EBV、mdm2和p53基因异常在胃癌发生发展中的作用

摘要

目的: 探讨EBV相关胃癌(EBV associated gastric carcinoma, EBVaGC)组织中mdm2和p53基因异常与EBV感染的关系.

方法: 应用免疫组化技术检测13例EBVaGCs、45例临床病理资料与之匹配的EBV阴性胃癌(EBV negative gastric carcinomas, EBVnGCs)以及58例相应癌旁组织中p53和mdm2蛋白的表达; PCR-SSCP银染技术结合DNA测序检测p53基因exon 5-8突变.
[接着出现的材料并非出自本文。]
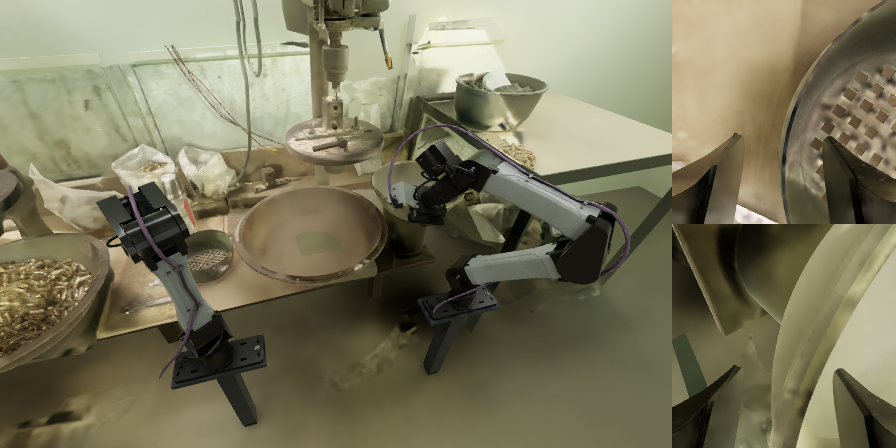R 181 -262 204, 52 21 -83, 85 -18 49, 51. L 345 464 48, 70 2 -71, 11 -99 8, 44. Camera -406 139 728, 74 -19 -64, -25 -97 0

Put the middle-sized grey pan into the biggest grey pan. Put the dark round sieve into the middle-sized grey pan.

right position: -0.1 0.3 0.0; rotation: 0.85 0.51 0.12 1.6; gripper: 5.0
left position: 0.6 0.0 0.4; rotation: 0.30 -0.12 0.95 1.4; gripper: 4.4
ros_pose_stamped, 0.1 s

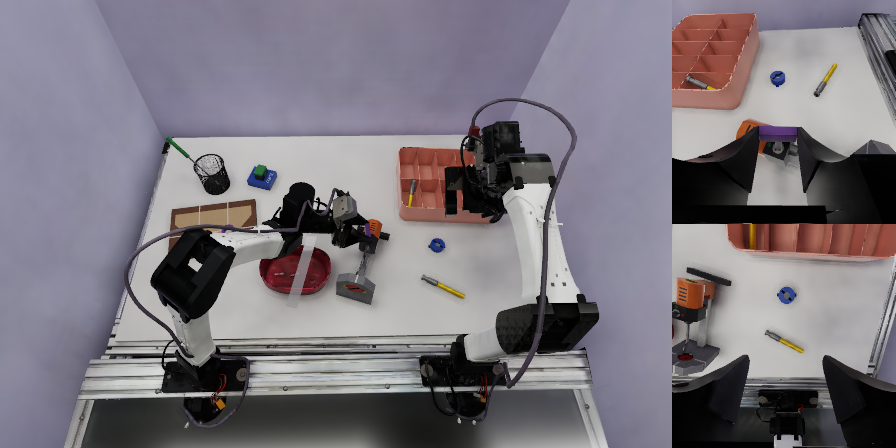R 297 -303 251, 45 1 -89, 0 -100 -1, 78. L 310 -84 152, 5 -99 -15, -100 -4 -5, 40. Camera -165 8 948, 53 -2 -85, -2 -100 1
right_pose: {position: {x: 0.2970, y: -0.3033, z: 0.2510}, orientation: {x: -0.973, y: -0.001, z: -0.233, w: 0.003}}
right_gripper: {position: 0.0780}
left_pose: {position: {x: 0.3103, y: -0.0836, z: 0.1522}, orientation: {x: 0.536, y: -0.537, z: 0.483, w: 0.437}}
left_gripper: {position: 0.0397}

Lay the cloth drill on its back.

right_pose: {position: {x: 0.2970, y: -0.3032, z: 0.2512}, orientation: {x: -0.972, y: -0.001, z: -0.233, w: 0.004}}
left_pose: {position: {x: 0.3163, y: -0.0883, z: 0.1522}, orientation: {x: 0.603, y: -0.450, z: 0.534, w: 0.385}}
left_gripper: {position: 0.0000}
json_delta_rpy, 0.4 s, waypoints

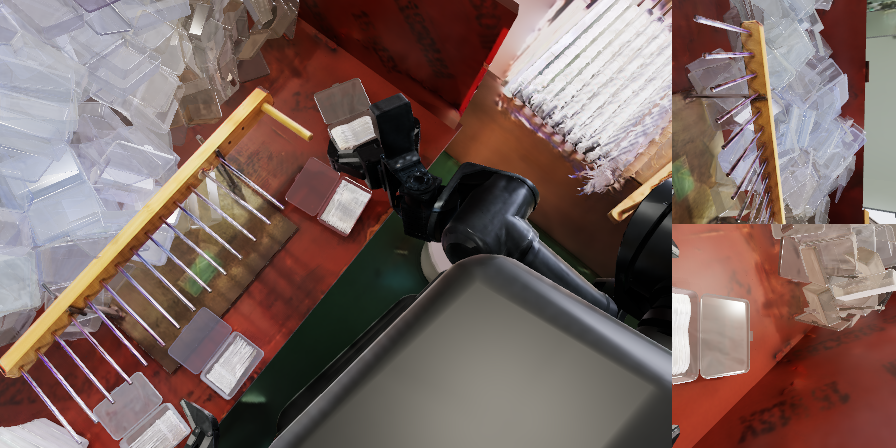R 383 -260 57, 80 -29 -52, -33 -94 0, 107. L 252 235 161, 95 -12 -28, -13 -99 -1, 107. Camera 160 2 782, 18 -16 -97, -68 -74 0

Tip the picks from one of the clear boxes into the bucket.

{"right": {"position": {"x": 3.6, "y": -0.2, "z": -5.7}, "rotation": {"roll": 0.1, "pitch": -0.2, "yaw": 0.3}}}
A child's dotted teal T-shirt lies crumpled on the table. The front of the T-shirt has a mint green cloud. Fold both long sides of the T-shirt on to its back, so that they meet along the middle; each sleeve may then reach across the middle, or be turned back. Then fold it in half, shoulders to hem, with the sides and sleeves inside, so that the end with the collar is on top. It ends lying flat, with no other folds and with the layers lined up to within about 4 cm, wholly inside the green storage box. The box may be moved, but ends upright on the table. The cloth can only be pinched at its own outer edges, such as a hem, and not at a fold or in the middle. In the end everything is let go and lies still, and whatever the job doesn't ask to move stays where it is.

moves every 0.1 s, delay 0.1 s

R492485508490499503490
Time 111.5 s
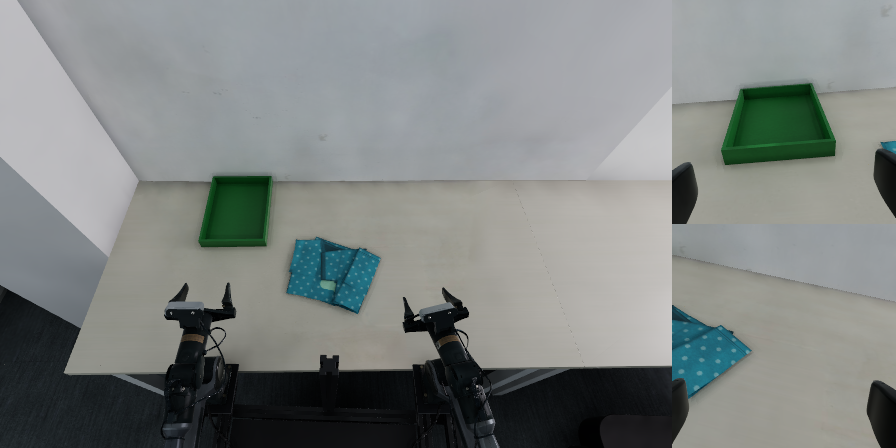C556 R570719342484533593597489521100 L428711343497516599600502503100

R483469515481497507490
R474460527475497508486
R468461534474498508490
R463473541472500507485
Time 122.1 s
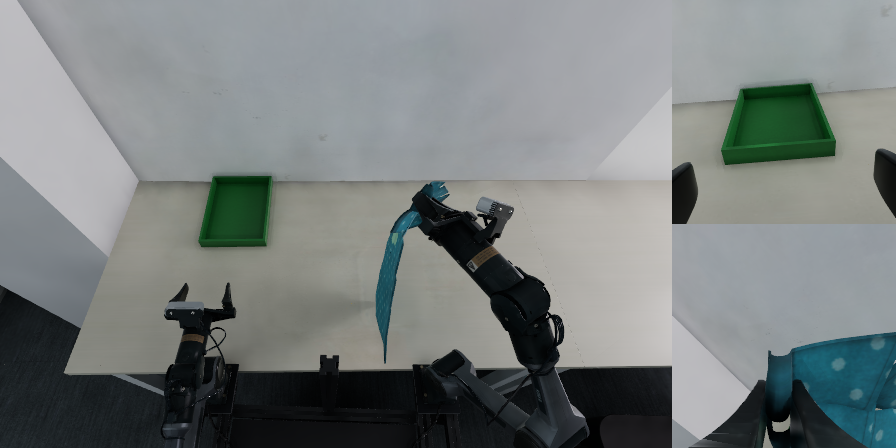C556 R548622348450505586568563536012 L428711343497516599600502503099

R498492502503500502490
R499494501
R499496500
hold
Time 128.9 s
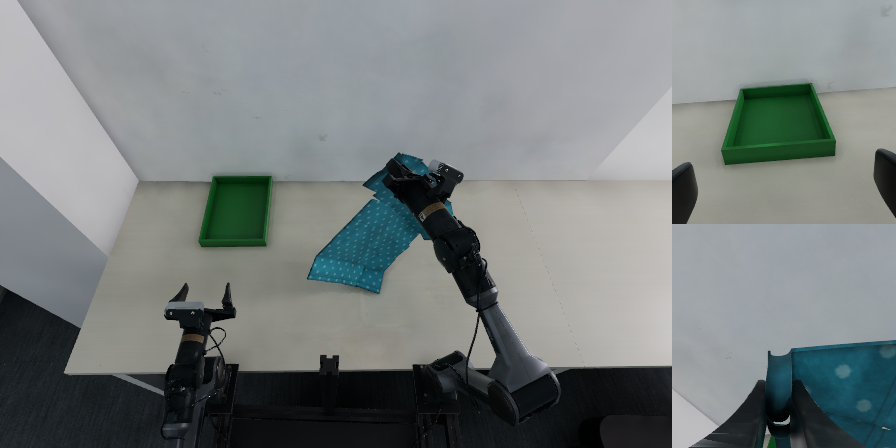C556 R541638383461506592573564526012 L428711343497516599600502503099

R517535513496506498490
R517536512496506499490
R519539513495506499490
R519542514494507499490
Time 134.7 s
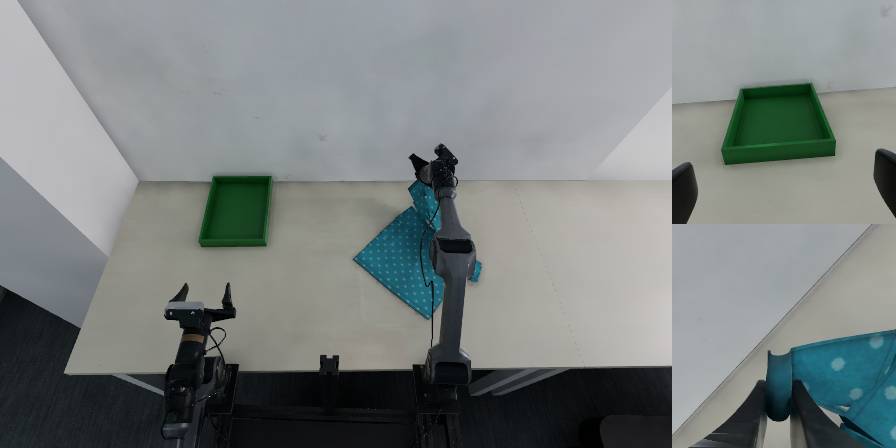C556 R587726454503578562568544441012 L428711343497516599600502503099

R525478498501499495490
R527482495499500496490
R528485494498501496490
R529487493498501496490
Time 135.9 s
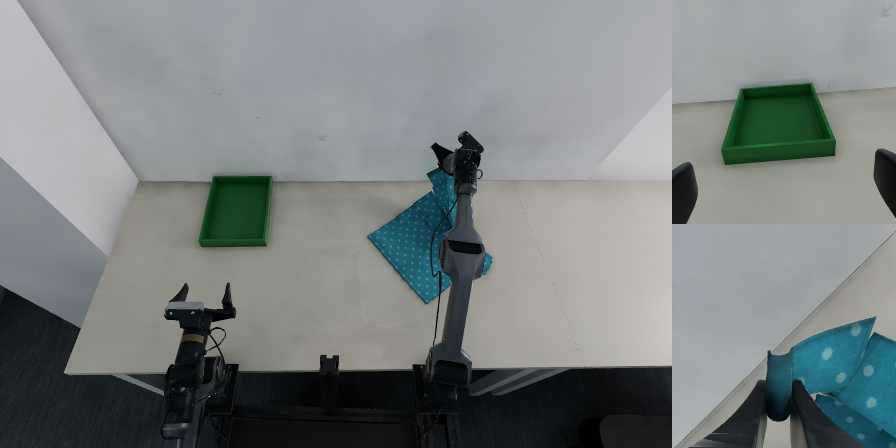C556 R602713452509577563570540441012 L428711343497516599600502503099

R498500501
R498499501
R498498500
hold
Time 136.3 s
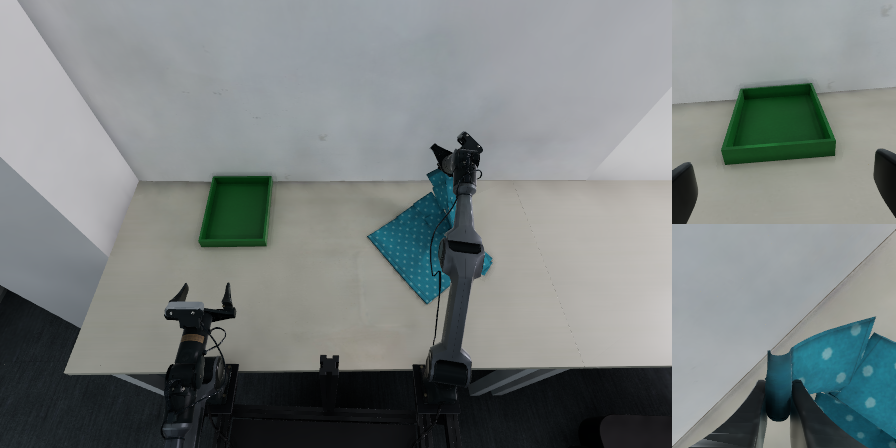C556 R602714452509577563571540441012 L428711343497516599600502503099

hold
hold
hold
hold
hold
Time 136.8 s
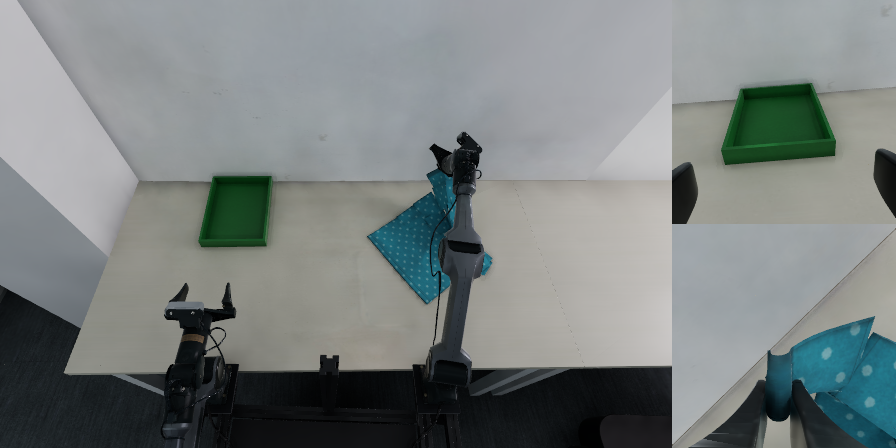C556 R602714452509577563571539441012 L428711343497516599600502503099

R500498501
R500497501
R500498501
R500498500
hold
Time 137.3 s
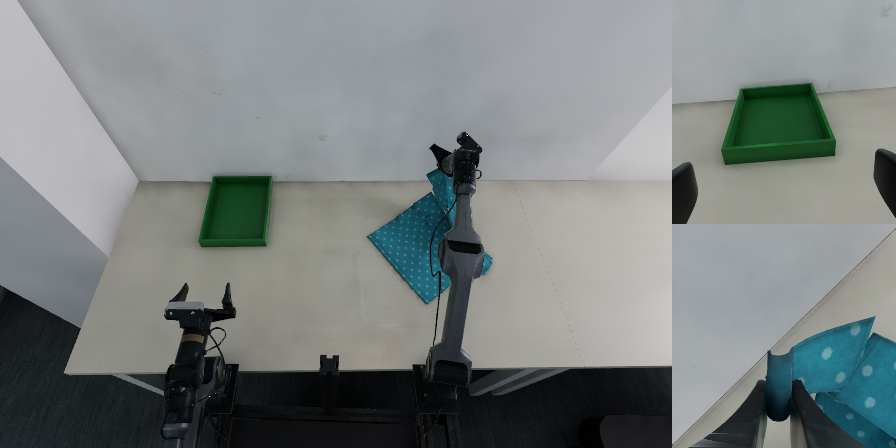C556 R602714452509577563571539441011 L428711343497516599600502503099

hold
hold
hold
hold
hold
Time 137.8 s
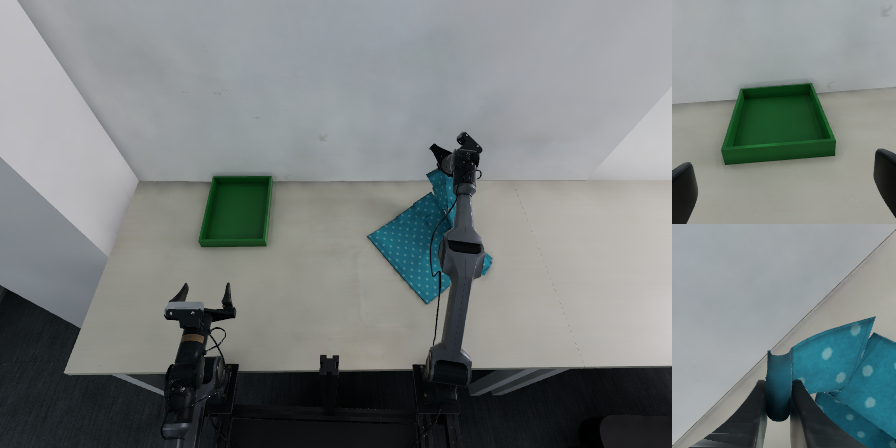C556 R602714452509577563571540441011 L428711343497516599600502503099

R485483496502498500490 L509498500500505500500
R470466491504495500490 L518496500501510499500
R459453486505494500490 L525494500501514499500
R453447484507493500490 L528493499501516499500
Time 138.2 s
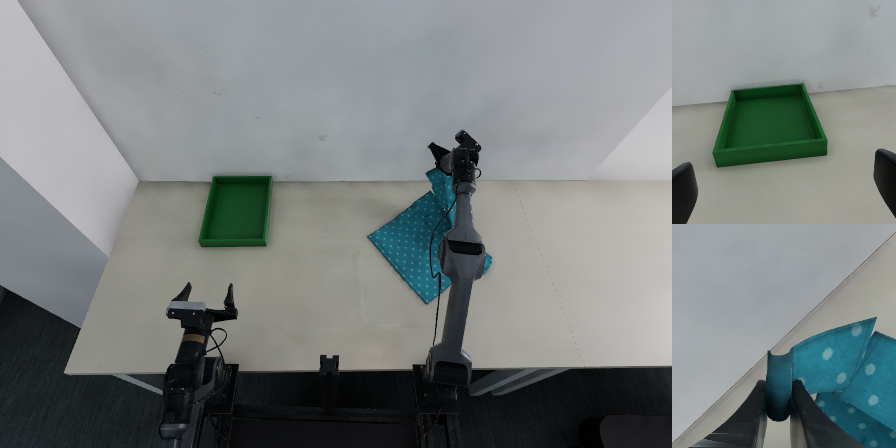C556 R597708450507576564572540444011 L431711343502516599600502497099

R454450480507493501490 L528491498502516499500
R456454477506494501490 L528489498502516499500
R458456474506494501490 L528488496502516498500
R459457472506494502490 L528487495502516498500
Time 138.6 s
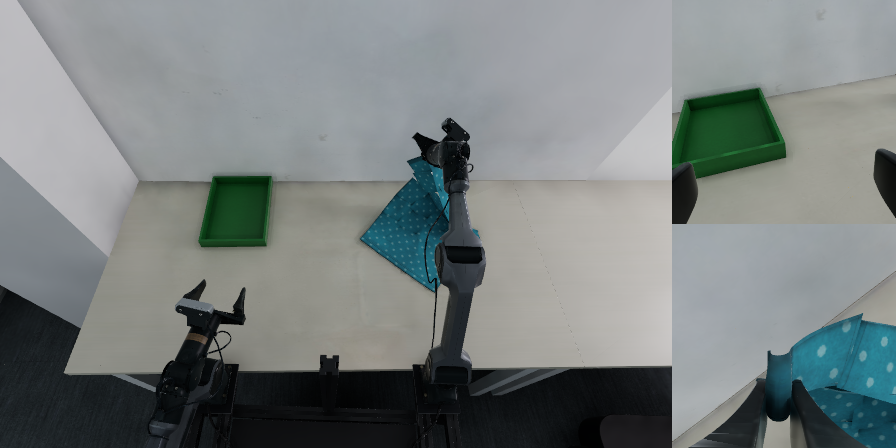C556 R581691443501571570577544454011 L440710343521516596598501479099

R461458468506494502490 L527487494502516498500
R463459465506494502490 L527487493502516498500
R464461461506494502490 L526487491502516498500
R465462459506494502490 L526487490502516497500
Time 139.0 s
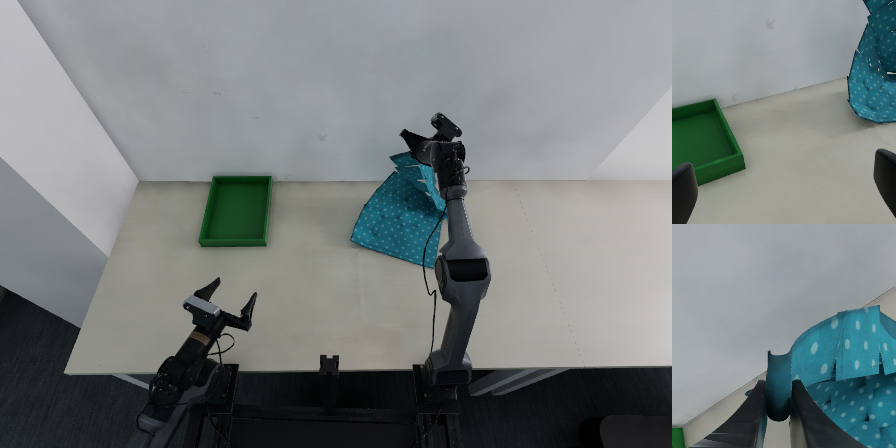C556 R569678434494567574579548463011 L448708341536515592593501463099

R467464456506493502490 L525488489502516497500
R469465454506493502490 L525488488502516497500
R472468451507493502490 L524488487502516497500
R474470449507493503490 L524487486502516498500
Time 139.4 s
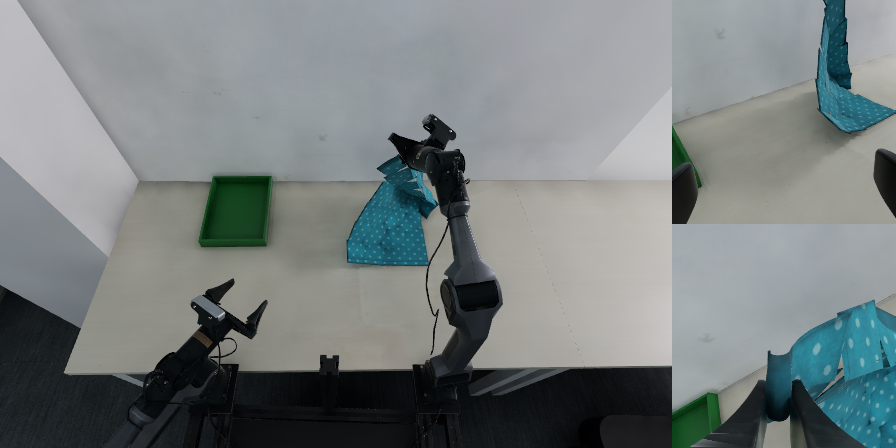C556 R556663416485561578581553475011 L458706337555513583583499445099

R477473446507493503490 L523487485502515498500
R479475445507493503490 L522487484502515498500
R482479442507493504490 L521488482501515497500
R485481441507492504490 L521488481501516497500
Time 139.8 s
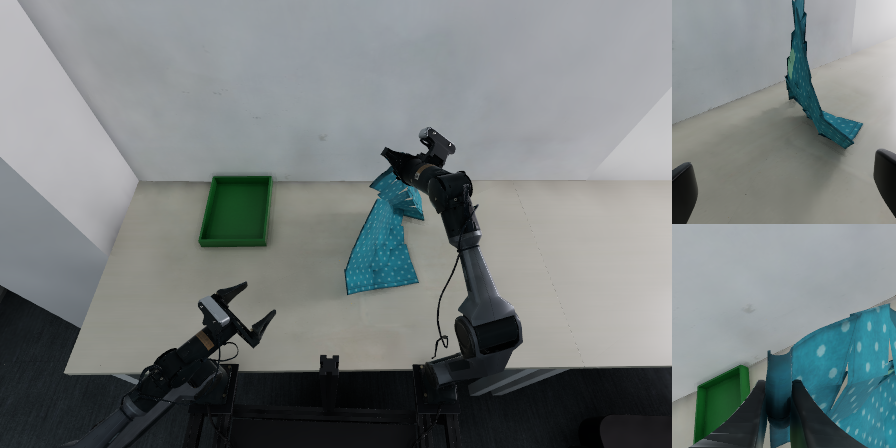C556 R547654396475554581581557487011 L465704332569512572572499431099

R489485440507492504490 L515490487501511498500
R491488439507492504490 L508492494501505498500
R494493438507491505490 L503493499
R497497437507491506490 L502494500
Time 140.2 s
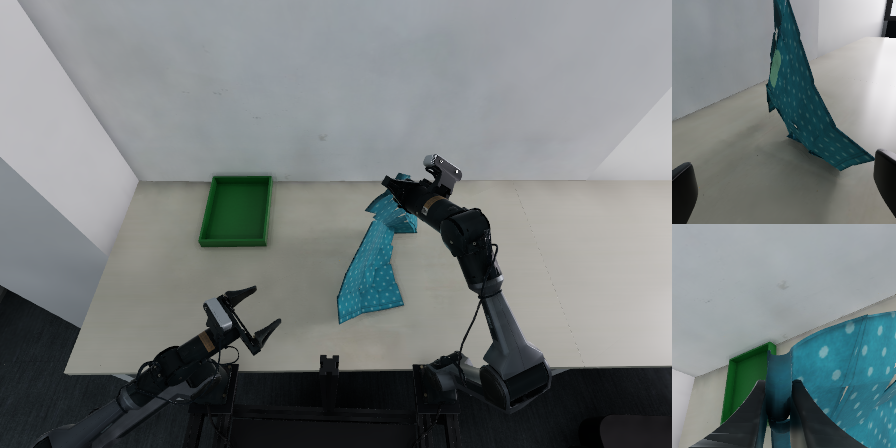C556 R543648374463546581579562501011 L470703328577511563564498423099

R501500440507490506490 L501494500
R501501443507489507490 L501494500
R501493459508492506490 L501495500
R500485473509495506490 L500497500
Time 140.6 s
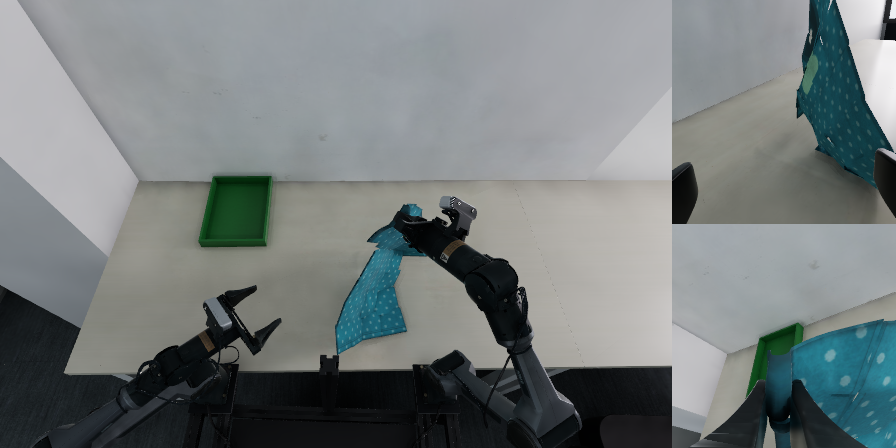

结果: (1)胃癌组p53和mdm2蛋白阳性率分别为86.2%(50/58)和29.3%(17/58), 癌旁组织组p53和mdm2蛋白均为阴性, 胃癌组p53和mdm2蛋白阳性率均明显高于癌旁组织组, 两两间有极显著性差异(χ² = 50.000, P = 0.0 000 < 0.01; χ² = 15.059, P = 0.0 001 < 0.01); (2)EBVnGC组p53和mdm2蛋白阳性率与EBVaGC组p53和mdm2蛋白阳性率均无明显差异, 但EBVaGC组p53蛋白过表达率(15.4%)明显低于EBVnGC组(57.8%), 两组间有极显著性差异(χ² = 7.2 593, P = 0.0 085 < 0.01); (3)mdm2蛋白阳性表达与p53蛋白过表达呈显著正相关(χ² = 11.1 839, P = 0.0 008 < 0.01, r = 0.4 391); (4) 2例EBVnGCs检测到p53基因突变, 突变均位于exon 5, 13例EBVaGCs和58例相应癌旁组织均未检测到p53基因突变; EBVaGC组p53基因突变率与EBVnGC组相比无显著性差异(P = 0.5989).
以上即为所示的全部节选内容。